Nine news journals in Burma have been temporarily suspended after allocating key space in their publications for coverage of Aung San Suu Kyi’s release.
The majority of the nine, which include the Voice Journal and Myanmar Newsweek, carried front-page images of the opposition icon, who was freed from seven years under house arrest on 13 November.
One of the journals, the First Eleven [Sports] Journal which is owned by the Eleven Media Group, was banned for two weeks after carrying the headline: ‘Sunderland Freeze Chelsea; United Stunned by Villa & Arsenal Advance to Grab Their Hope’.
According to the Weeky Eleven Journal, a sister publication of First Eleven, the government Press Scrutiny and Registration Division accused the local journals of breaching media regulations.
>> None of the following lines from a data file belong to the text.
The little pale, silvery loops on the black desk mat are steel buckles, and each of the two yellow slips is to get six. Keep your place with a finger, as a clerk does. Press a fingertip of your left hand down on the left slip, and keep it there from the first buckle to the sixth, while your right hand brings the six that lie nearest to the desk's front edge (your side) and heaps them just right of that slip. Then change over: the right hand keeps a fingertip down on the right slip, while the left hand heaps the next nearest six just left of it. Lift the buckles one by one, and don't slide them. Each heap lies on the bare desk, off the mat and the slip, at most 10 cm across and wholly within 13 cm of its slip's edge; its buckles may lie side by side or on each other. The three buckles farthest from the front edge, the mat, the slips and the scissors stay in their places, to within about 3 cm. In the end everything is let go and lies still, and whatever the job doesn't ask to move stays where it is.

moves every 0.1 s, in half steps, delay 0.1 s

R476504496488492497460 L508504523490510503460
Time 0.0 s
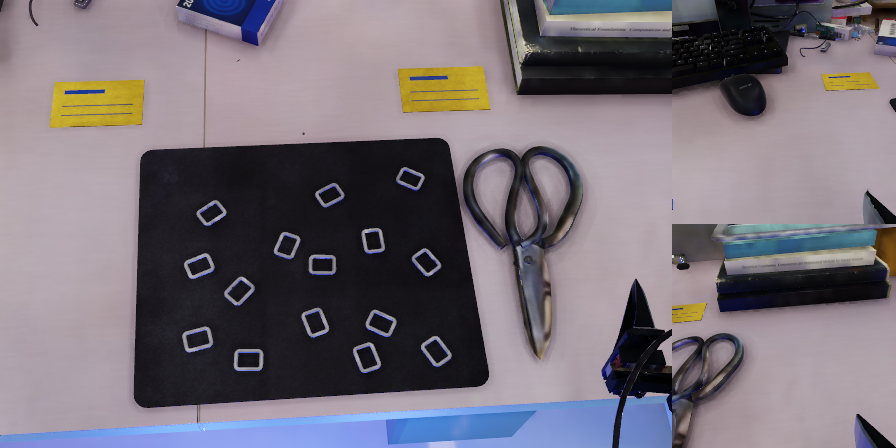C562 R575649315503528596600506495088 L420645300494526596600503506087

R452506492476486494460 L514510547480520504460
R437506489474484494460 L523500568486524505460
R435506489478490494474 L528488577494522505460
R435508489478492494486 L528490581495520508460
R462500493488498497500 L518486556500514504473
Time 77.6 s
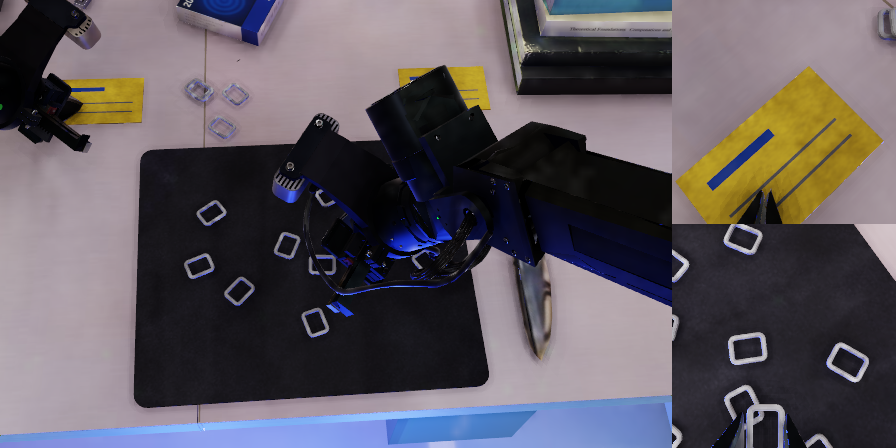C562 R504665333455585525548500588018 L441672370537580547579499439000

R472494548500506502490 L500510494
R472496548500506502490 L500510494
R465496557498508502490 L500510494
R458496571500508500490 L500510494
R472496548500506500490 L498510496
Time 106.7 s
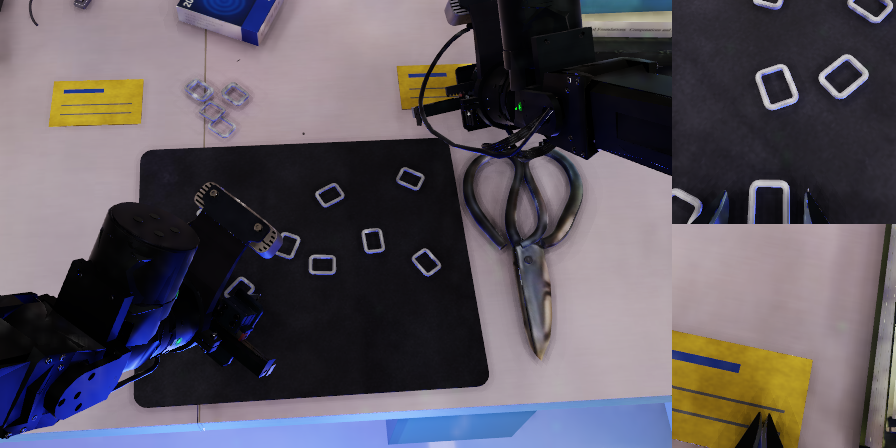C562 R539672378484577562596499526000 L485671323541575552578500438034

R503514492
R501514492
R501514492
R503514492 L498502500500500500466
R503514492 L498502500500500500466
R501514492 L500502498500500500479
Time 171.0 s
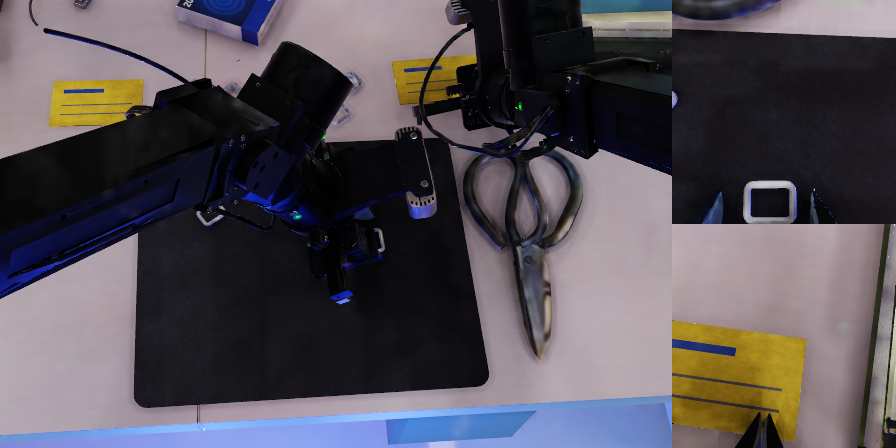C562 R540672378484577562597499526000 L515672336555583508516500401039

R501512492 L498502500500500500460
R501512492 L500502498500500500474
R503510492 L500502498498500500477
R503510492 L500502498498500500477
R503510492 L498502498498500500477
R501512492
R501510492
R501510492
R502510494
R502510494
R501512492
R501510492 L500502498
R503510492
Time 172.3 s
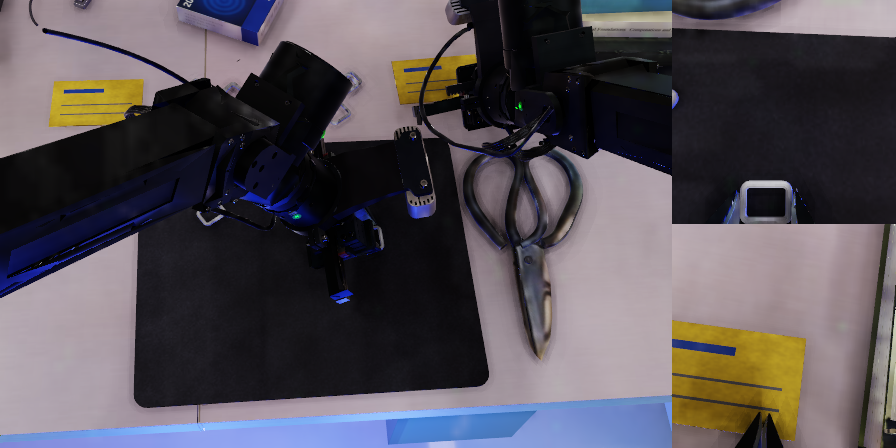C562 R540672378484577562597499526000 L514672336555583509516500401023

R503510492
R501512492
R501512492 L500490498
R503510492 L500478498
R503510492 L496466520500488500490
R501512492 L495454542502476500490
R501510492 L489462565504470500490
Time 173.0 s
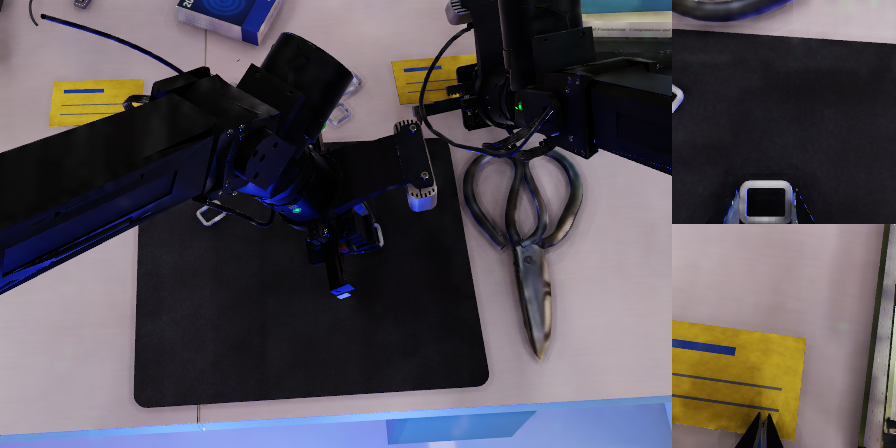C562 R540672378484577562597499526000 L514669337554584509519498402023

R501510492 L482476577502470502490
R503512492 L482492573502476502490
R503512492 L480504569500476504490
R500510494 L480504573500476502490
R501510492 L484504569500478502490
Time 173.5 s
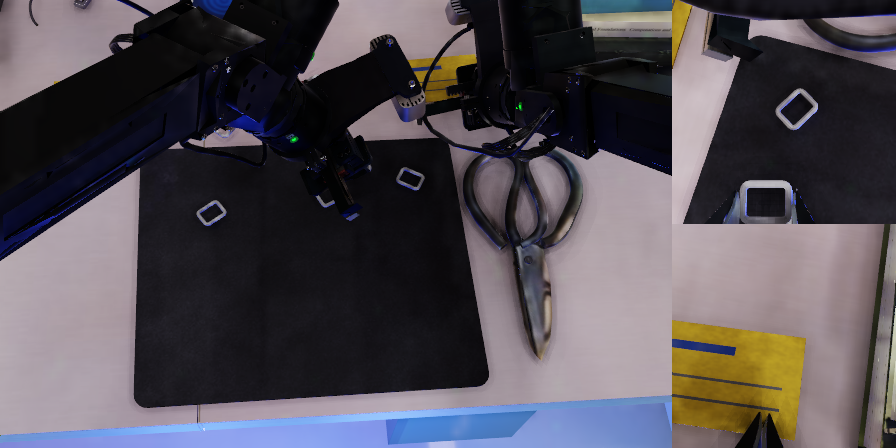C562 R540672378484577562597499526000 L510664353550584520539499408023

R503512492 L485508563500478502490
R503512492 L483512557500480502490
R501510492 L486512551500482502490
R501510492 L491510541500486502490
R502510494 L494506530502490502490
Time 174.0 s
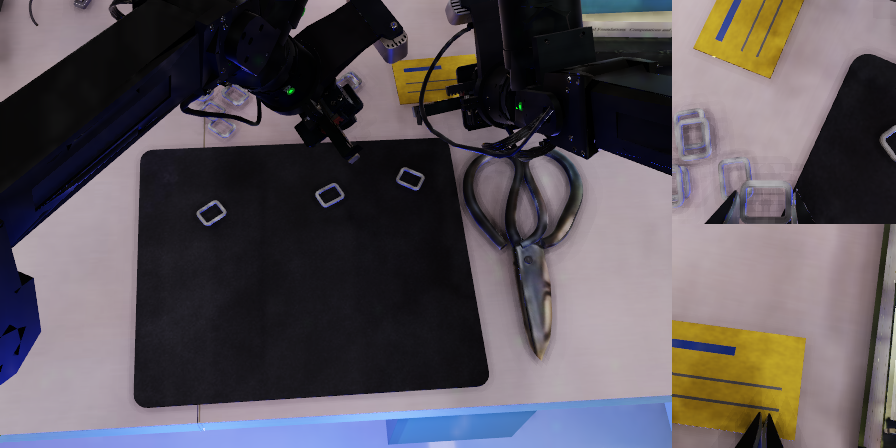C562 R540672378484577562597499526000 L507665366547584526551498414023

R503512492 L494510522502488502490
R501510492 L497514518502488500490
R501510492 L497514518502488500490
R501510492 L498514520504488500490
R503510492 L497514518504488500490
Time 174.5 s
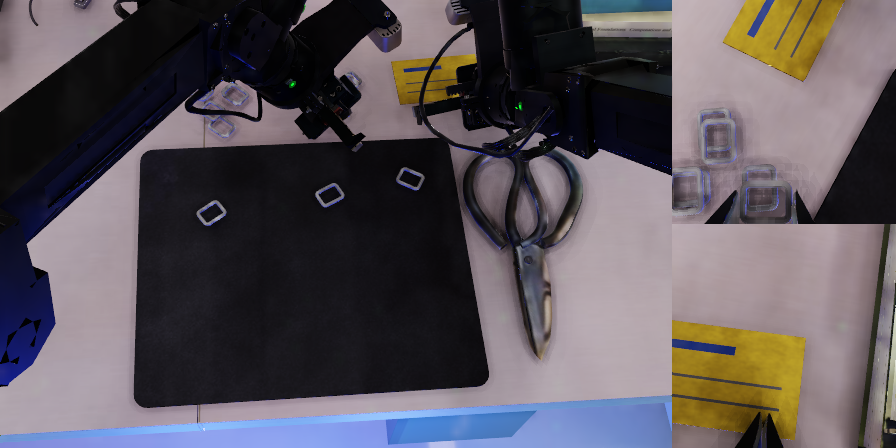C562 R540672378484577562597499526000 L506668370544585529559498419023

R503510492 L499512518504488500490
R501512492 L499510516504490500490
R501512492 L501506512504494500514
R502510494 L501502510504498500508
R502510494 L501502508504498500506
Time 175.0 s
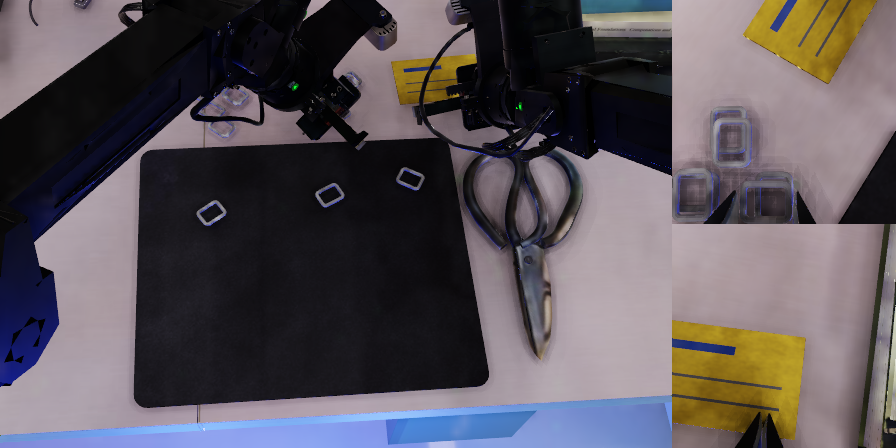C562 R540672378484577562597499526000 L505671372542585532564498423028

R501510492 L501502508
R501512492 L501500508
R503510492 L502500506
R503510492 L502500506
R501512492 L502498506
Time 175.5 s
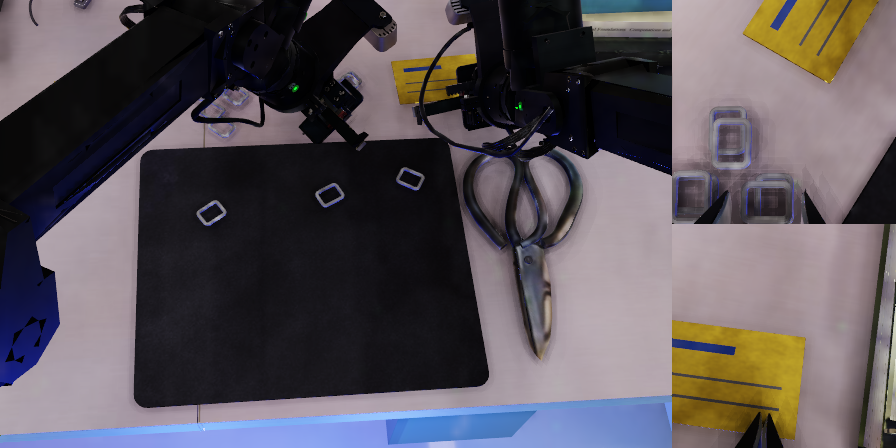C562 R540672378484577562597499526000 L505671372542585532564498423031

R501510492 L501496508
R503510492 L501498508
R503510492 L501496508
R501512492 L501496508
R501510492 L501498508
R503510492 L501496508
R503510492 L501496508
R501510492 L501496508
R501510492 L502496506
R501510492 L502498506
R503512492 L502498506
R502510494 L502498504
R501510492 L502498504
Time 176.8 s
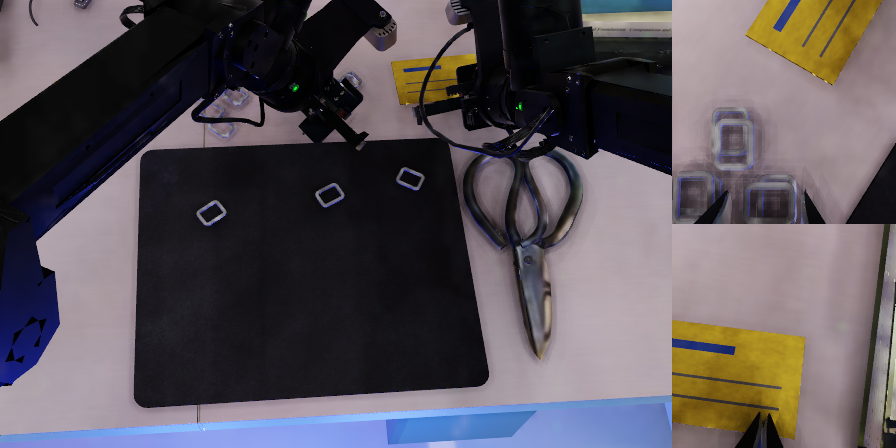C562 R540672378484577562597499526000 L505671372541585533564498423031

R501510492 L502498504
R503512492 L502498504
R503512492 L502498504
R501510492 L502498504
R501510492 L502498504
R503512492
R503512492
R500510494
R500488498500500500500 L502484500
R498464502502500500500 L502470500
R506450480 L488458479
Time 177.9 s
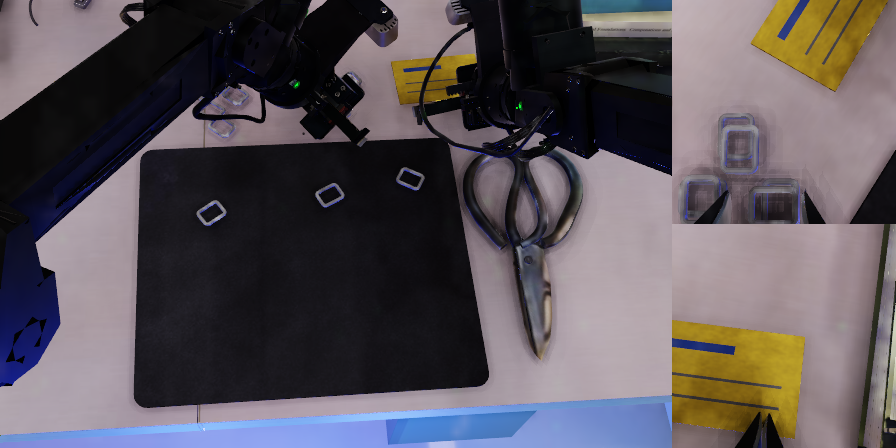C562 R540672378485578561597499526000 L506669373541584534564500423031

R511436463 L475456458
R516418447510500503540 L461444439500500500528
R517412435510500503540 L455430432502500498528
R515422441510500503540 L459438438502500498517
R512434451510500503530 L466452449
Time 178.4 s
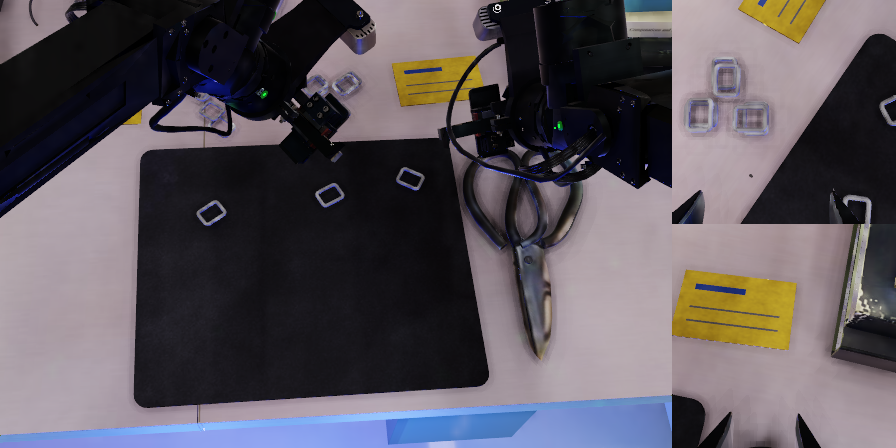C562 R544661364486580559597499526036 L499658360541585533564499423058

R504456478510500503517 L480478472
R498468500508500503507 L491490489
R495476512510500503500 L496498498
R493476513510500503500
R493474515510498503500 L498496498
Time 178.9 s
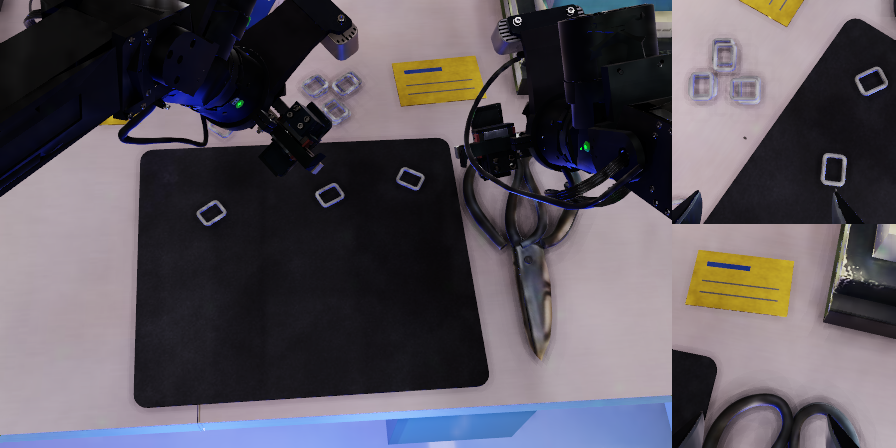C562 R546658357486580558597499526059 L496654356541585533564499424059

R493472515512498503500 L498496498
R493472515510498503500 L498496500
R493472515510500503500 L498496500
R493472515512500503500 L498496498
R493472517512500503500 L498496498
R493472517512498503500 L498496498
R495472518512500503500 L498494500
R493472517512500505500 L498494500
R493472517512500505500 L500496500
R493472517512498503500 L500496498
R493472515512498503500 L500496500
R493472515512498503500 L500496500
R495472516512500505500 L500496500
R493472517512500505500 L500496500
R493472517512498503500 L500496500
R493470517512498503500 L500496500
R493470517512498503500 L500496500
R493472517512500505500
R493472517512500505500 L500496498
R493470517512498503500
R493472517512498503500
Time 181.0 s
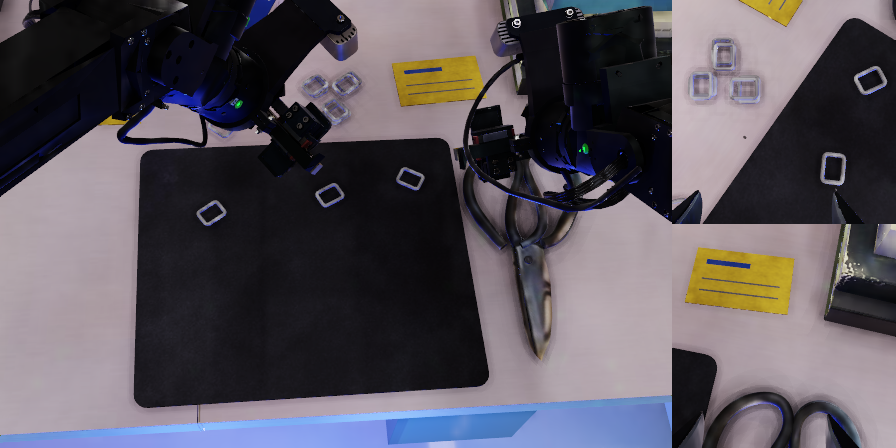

It is the first time that a ban has been placed on multiple publications, and follows speculation that the ruling junta may ease tight restrictions on media following the 7 November elections.
Burma’s has some of the world’s harshest media laws, and all printed material is required to go through the censor board prior to being published. It ranked 171 out of 175 countries on last year’s Reporters Without Borders Press Freedom Index.
The Myanmar Times, the country’s leading English-language weekly, was suspended in 2007 after publishing an advert from Danish activists masquerading as travel agency that included the words ‘Killer Than Shwe’, spelt backwards, a reference to the head of the Burmese junta.
Other journals included in the 21 November ban are: 7 Day News, Venus News, Snapshot News, Myanmar Post, Pyithu Khit [People’s Era], and the Hot News Journal, which was also given a two-week suspension.